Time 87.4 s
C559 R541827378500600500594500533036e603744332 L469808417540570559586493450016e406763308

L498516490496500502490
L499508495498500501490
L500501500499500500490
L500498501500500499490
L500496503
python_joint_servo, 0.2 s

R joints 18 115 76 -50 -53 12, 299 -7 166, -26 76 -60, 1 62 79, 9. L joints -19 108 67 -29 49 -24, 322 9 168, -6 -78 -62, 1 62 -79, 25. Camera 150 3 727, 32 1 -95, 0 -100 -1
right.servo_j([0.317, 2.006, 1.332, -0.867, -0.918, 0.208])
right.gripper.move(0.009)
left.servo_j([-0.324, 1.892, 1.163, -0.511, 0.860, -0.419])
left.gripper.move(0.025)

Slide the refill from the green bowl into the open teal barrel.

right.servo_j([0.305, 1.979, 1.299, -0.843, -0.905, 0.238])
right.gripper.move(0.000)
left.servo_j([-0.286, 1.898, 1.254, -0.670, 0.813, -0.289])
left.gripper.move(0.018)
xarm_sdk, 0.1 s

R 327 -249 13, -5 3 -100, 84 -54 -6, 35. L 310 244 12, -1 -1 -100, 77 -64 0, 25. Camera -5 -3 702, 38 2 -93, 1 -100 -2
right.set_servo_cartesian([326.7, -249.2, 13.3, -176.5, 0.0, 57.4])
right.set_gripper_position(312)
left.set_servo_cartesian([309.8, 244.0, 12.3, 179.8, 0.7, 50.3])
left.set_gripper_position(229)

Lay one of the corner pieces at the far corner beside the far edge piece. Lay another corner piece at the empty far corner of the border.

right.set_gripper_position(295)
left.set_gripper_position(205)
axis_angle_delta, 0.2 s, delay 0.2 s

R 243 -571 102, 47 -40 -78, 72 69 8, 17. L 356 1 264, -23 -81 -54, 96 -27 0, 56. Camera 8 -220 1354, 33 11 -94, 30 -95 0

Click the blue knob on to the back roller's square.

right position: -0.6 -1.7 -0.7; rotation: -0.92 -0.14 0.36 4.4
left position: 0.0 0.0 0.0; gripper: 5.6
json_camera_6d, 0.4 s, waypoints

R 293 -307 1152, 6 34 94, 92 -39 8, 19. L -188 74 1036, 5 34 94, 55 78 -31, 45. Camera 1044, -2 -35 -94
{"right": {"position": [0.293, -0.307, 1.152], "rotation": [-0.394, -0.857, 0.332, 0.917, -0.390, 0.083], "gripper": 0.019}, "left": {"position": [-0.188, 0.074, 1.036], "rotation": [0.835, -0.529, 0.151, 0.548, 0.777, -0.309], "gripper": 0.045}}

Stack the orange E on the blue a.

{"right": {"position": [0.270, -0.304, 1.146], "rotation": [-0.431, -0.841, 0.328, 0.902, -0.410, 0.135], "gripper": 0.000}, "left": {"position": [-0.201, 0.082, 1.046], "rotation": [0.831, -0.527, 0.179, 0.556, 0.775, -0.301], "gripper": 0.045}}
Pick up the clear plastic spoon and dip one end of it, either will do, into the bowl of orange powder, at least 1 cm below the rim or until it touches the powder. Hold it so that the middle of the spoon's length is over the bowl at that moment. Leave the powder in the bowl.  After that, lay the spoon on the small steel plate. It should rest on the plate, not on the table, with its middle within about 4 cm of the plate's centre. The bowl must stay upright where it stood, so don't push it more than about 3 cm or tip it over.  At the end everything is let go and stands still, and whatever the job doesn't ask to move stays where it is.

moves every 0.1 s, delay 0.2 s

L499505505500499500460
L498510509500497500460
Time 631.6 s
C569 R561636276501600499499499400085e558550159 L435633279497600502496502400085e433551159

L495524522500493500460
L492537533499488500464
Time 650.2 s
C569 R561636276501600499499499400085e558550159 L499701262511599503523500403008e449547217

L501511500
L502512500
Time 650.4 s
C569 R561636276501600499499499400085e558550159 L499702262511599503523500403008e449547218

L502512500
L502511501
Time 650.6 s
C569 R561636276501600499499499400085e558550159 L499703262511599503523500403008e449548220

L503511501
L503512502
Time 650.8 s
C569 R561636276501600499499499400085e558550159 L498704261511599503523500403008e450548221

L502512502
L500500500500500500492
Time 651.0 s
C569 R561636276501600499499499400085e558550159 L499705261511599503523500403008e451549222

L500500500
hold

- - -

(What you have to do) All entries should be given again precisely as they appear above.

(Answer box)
Time 87.4 s
C559 R541827378500600500594500533036e603744332 L469808417540570559586493450016e406763308

L498516490496500502490
L499508495498500501490
L500501500499500500490
L500498501500500499490
L500496503
python_joint_servo, 0.2 s

R joints 18 115 76 -50 -53 12, 299 -7 166, -26 76 -60, 1 62 79, 9. L joints -19 108 67 -29 49 -24, 322 9 168, -6 -78 -62, 1 62 -79, 25. Camera 150 3 727, 32 1 -95, 0 -100 -1
right.servo_j([0.317, 2.006, 1.332, -0.867, -0.918, 0.208])
right.gripper.move(0.009)
left.servo_j([-0.324, 1.892, 1.163, -0.511, 0.860, -0.419])
left.gripper.move(0.025)

Slide the refill from the green bowl into the open teal barrel.

right.servo_j([0.305, 1.979, 1.299, -0.843, -0.905, 0.238])
right.gripper.move(0.000)
left.servo_j([-0.286, 1.898, 1.254, -0.670, 0.813, -0.289])
left.gripper.move(0.018)
xarm_sdk, 0.1 s

R 327 -249 13, -5 3 -100, 84 -54 -6, 35. L 310 244 12, -1 -1 -100, 77 -64 0, 25. Camera -5 -3 702, 38 2 -93, 1 -100 -2
right.set_servo_cartesian([326.7, -249.2, 13.3, -176.5, 0.0, 57.4])
right.set_gripper_position(312)
left.set_servo_cartesian([309.8, 244.0, 12.3, 179.8, 0.7, 50.3])
left.set_gripper_position(229)

Lay one of the corner pieces at the far corner beside the far edge piece. Lay another corner piece at the empty far corner of the border.

right.set_gripper_position(295)
left.set_gripper_position(205)
axis_angle_delta, 0.2 s, delay 0.2 s

R 243 -571 102, 47 -40 -78, 72 69 8, 17. L 356 1 264, -23 -81 -54, 96 -27 0, 56. Camera 8 -220 1354, 33 11 -94, 30 -95 0

Click the blue knob on to the back roller's square.

right position: -0.6 -1.7 -0.7; rotation: -0.92 -0.14 0.36 4.4
left position: 0.0 0.0 0.0; gripper: 5.6
json_camera_6d, 0.4 s, waypoints

R 293 -307 1152, 6 34 94, 92 -39 8, 19. L -188 74 1036, 5 34 94, 55 78 -31, 45. Camera 1044, -2 -35 -94
{"right": {"position": [0.293, -0.307, 1.152], "rotation": [-0.394, -0.857, 0.332, 0.917, -0.390, 0.083], "gripper": 0.019}, "left": {"position": [-0.188, 0.074, 1.036], "rotation": [0.835, -0.529, 0.151, 0.548, 0.777, -0.309], "gripper": 0.045}}

Stack the orange E on the blue a.

{"right": {"position": [0.270, -0.304, 1.146], "rotation": [-0.431, -0.841, 0.328, 0.902, -0.410, 0.135], "gripper": 0.000}, "left": {"position": [-0.201, 0.082, 1.046], "rotation": [0.831, -0.527, 0.179, 0.556, 0.775, -0.301], "gripper": 0.045}}
Pick up the clear plastic spoon and dip one end of it, either will do, into the bowl of orange powder, at least 1 cm below the rim or until it touches the powder. Hold it so that the middle of the spoon's length is over the bowl at that moment. Leave the powder in the bowl.  After that, lay the spoon on the small steel plate. It should rest on the plate, not on the table, with its middle within about 4 cm of the plate's centre. The bowl must stay upright where it stood, so don't push it more than about 3 cm or tip it over.  At the end everything is let go and stands still, and whatever the job doesn't ask to move stays where it is.

moves every 0.1 s, delay 0.2 s

L499505505500499500460
L498510509500497500460
Time 631.6 s
C569 R561636276501600499499499400085e558550159 L435633279497600502496502400085e433551159

L495524522500493500460
L492537533499488500464
Time 650.2 s
C569 R561636276501600499499499400085e558550159 L499701262511599503523500403008e449547217

L501511500
L502512500
Time 650.4 s
C569 R561636276501600499499499400085e558550159 L499702262511599503523500403008e449547218

L502512500
L502511501
Time 650.6 s
C569 R561636276501600499499499400085e558550159 L499703262511599503523500403008e449548220

L503511501
L503512502
Time 650.8 s
C569 R561636276501600499499499400085e558550159 L498704261511599503523500403008e450548221

L502512502
L500500500500500500492
Time 651.0 s
C569 R561636276501600499499499400085e558550159 L499705261511599503523500403008e451549222

L500500500
hold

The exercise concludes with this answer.